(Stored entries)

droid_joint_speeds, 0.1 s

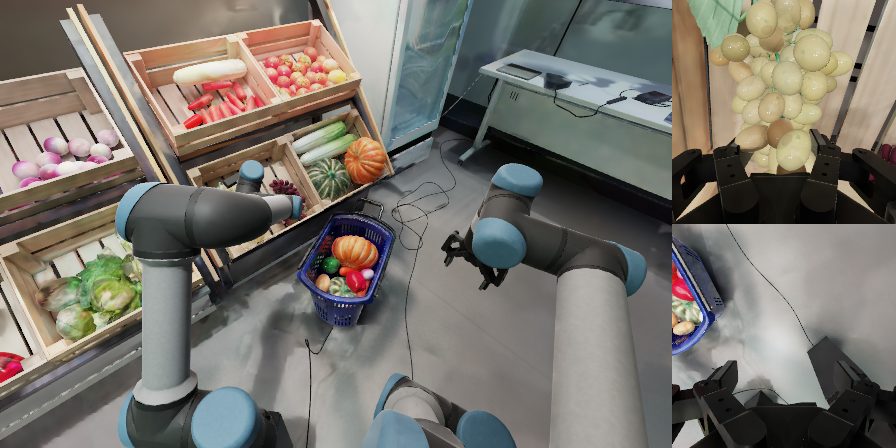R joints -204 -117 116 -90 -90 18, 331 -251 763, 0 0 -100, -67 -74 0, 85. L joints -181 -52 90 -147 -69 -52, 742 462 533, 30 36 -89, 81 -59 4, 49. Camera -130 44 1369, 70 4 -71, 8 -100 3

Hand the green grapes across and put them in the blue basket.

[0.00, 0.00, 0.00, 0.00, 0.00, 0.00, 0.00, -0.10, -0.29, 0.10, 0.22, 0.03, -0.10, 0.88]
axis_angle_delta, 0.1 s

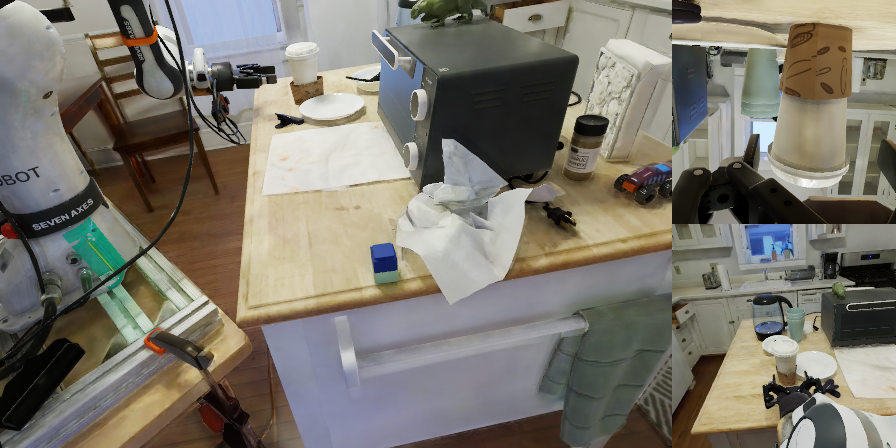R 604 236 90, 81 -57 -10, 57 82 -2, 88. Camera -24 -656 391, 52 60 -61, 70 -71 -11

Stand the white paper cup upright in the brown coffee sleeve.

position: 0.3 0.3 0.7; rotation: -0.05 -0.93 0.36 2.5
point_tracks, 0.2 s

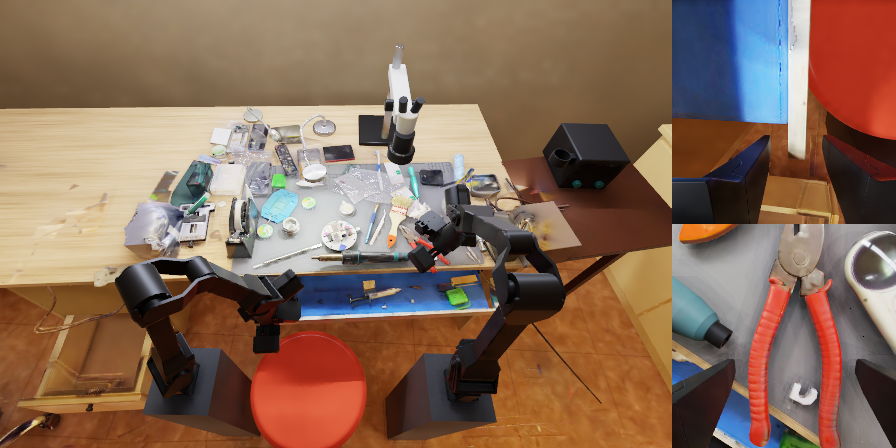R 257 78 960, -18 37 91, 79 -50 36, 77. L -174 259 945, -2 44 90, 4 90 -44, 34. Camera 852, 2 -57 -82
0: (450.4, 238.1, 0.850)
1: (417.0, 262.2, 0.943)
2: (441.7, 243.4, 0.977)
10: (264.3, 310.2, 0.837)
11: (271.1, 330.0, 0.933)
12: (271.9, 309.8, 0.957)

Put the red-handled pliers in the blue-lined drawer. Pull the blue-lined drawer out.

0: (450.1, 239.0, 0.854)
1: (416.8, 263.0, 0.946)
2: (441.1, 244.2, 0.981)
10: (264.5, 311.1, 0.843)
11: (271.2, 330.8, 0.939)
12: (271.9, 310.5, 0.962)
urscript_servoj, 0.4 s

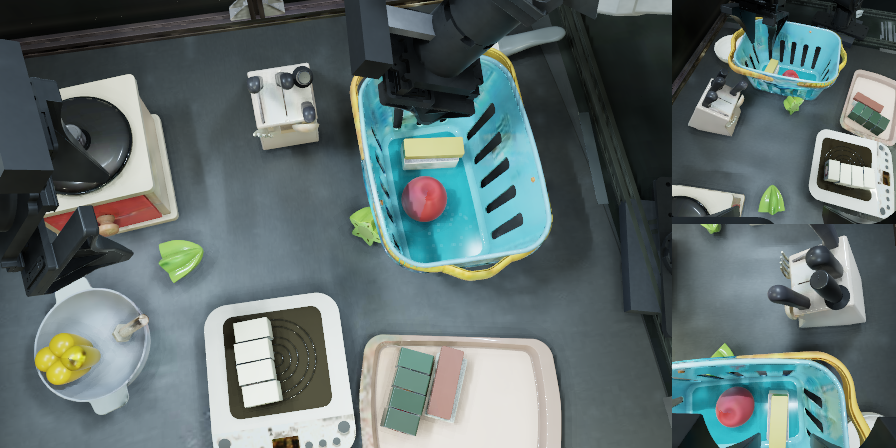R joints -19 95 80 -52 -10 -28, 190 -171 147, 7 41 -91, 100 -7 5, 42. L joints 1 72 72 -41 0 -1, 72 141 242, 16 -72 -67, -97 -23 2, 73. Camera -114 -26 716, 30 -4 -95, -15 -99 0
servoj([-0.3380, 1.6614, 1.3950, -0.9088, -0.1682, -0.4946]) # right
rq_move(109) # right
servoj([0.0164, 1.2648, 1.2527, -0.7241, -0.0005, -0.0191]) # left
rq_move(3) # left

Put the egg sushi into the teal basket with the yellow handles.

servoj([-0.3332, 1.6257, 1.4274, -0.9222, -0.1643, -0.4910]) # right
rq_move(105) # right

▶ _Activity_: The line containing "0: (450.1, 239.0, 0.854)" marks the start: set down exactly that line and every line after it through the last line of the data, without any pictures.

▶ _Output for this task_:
0: (450.1, 239.0, 0.854)
1: (416.8, 263.0, 0.946)
2: (441.1, 244.2, 0.981)
10: (264.5, 311.1, 0.843)
11: (271.2, 330.8, 0.939)
12: (271.9, 310.5, 0.962)
urscript_servoj, 0.4 s

R joints -19 95 80 -52 -10 -28, 190 -171 147, 7 41 -91, 100 -7 5, 42. L joints 1 72 72 -41 0 -1, 72 141 242, 16 -72 -67, -97 -23 2, 73. Camera -114 -26 716, 30 -4 -95, -15 -99 0
servoj([-0.3380, 1.6614, 1.3950, -0.9088, -0.1682, -0.4946]) # right
rq_move(109) # right
servoj([0.0164, 1.2648, 1.2527, -0.7241, -0.0005, -0.0191]) # left
rq_move(3) # left

Put the egg sushi into the teal basket with the yellow handles.

servoj([-0.3332, 1.6257, 1.4274, -0.9222, -0.1643, -0.4910]) # right
rq_move(105) # right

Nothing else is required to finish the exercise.